Naive Frage: Wurden bisher in Bayreuth die Stadträte nicht von den Bürgern gewählt? Mehr fällt mir dazu nicht ein...
Es geht hier um eine sog. Berufsmäßigen Stadtrat. Er hat kein Stimmrecht, aber ein Antragsrecht und
fungiert als Referent.
Es geht hier wohl vor allem um Pensionsansprüche zu Lasten von uns allen. Die berühmte Bayreuther Kungelei, die die Entwicklung der Stadt schon so oft ausgebremst hat. Wenigstens haben wir eine OB, die sich auch mal gegen solche von purer Parteipolitik geprägten Entscheidungen stellt, auch wenn sie gegen das Gremium damit nichts ausrichten kann.
Das mit den Pensionsansprüchen kann man leider ex ante nicht genau beschreiben. Zumindest spart man sich durch die Weiterbeschäftigung schon mal für diese Zeit die Pensionszahlungen. Diese setzen mit dem Ruhestand dann aber deutlich höher ein. Es hängt eben von der persönlichen Lebenserwartung ab.
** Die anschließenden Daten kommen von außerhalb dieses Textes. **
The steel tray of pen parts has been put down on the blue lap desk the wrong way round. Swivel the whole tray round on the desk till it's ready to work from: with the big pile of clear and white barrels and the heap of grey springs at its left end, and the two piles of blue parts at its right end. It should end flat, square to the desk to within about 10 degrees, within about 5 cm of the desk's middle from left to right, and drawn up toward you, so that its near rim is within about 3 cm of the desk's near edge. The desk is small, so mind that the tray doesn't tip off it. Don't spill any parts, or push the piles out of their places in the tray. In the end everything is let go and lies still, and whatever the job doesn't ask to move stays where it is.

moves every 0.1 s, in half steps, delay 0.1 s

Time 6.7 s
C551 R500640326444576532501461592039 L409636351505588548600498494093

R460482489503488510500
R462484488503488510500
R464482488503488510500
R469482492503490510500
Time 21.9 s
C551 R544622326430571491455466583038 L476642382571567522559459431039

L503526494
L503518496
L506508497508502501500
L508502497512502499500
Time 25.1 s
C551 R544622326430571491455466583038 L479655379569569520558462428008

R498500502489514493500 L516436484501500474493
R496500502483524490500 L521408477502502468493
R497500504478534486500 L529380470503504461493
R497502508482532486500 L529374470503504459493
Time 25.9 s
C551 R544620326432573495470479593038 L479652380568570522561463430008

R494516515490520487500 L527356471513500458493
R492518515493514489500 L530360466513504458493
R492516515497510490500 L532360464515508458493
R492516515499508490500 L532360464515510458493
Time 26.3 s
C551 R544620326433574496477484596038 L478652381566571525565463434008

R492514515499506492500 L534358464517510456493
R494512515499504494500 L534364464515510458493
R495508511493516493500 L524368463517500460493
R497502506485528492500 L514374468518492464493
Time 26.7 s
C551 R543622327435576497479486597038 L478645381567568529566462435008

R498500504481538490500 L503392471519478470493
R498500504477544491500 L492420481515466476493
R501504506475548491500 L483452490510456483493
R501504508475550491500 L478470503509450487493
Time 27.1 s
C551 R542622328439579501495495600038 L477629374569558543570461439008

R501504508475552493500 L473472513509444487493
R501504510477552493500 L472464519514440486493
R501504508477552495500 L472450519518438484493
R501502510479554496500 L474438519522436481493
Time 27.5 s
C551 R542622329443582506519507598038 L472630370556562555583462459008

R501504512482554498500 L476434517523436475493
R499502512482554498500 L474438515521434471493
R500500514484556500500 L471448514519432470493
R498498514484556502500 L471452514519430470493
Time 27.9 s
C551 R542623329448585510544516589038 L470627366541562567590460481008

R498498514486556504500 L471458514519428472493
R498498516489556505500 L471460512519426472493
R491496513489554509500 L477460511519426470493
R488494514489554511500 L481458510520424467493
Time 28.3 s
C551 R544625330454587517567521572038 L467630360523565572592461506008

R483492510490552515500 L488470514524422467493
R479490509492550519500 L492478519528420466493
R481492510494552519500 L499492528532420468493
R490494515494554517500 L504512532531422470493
Ich hatte es bereits an anderer Stelle geschrieben, möchte mich aber hier gerne nochmals wiederholen: Wer Herrn Pfeifer schonmal im Stadtrat erlebt hat, kann sich nur freuen, dass diesem Antrag stattgegeben wurde. Mit Herrn Specht bin ich selten einer Meinung, aber seine Aussage im ersten Kurierbeitrag zum Thema, eine Berufung des Herrn Pfeifer wäre ein „Beitrag, der die politische Kultur und Auseinandersetzung bereichern" würde, trifft es auf den Punkt. Ein Stadtrat Pfeifer wird nicht zuletzt aus Sicht der "einfachen Bürger" ein großer Zugewinn: Bürgernähe, Pragmatismus und die Fähigkeit, sich unideologisch mit Belangen der Stadt auseinanderzusetzen sind derzeit leider im Stadtrat fraktionsübergreifend Mangelware. Dass die Frau OBin tatsächlich überrascht war und sich nun tatkräftig gewehrt hat, werte ich als Bestätigung meiner vorhergehenden Thesen. Generell tut dort wohl etwas Selbstreflexion not. Das Argument es könnte "ein junger und günstigerer [sic!] Nachfolger für die Leitung des Referats" gefunden werden ist doch wohl ein schlechter Witz. Jemand der so verzweifelt wäre, sich das unter der aktuellen "Leitung" für signifikant weniger Schmerzensgeld anzutun, wäre fachlich wohl anderweitig nicht vermittelbar. Kann man sich überlegen, ob man so jemanden als wichtigsten Mann oder als wichtigste Frau der Stadtverwaltung haben wollte. Der Pfeifer ist nicht umsonst von den wichtigen Fraktionen geschätzt. Und falls es Mehrkosten verursacht, ist meine Sicht der Dinge: Her damit, diesmal lohnt es sich. Für "White Elephant" Projekte der Frau OBin (siehe Stadhalle) sitzt die Kohle auch locker.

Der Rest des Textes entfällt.